Paylaş
Her birimiz kaos içerisinde bir düzen inşaa etme çabasındayız. Bu düzeni oluştururken öğrencilerimizin kazanımlarına öncelik vermek ve ailelerin yanında olabildiğince yer almak durumundayız. Yalnızca ülkemizde değil dünya çapında görülen eğitimde eşitsizlik kavramı uykularımızı kaçırıyor olsa da elimizin uzanabildiği yere kadar ve aileler ile iş birliği içerisinde olduğumuz müddetçe bu kaosu ve belirsizliği lehimize çevirebiliriz.
Ebeveynler ile iş birliği içerisinde hareket etmeli ve aktif ebeveyn katılımını güçlendirmeliyiz çünkü virüsün hayatımızdan ne zaman çıkacağını bilemediğimiz ve eğitim-okul algısının artık eskisi olmayacağı, yeni normal diye hitap ettiğimiz eski düzene geri dönemeyeceğimiz düşüncesi, kalıcı ve pozitif bir ortaklığı gerektirmektedir. Bu sebeple, okul idaresi, eğitim ve öğretim programları, öğretmen ve personel yönetimi vb. gibi pek çok alandaki görevlerimizi maksimum verim ile hayata geçirme çabasındayız.
Yeni normale dönmeyi eski düzene dönmek olduğunu varsaydığımız sürece ne yazık ki belirsizliği ve muğlaklığı yönetemeyecek duruma gelir, isyan ve şikayetten öteye gidemeyiz. Okul ve eğitim liderliğinin eski algılarından sıyrıldığını, geri dönüşü mümkün olmayan yeni liderlik becerilerinin içselleştirilmesi gerektiğini ön görmekteyim. Öncelikli olarak bir eğitim liderinin kalıcı, uygulanabilir, evrensel değerler çerçevesinde vizyon sahibi olması gerektiğidir. Kendi ekibini kurabilecek bilgi ve donanıma erişmiş, öğretmen gelişim düzeylerini öngörebilme, yönetebilme ve yetenek geliştirme konularında kendini geliştirmiş olması gerektiği ise diğer önemli detaylardan biridir.

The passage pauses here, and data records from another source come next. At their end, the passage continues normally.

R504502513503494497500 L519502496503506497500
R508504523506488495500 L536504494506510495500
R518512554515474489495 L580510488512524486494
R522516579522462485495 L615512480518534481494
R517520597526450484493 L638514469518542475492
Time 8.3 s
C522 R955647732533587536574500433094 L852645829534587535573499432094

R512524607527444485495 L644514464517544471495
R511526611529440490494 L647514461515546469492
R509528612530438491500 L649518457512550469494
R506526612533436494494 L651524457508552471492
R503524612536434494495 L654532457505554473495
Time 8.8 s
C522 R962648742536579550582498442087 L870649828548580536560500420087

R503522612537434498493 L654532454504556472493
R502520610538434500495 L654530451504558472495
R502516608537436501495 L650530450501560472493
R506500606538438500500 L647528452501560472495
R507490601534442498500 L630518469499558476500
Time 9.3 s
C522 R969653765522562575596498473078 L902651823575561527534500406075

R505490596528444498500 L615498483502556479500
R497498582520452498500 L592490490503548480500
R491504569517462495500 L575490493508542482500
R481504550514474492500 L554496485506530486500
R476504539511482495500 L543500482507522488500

Eski teorik bilgilerin günümüz şartlarına nasıl uyarlanabileceği, eğitim ve okul liderliği programlarının bugünü, eski kaynaklar ile öğretmesinin yanında, bu zorlu süreci okul ortamında deneyimlememiş kimselerin aktarımlarının yeterli olacağından da hayli şüphe etmekteyim. Bu sebeple atılması gereken adımın eski de olsa uygulanabilirliği, geçerliliği devam eden liderlik modellerinin pandemi sonrası süreç ile harmanlanması ve ortaya yeni ve zorlu süreçlerde liderlik konularını kapsayan tecrübe ve deneyimleri içeren yeni modellerin eklenmesi gerektiğini düşünmekteyim.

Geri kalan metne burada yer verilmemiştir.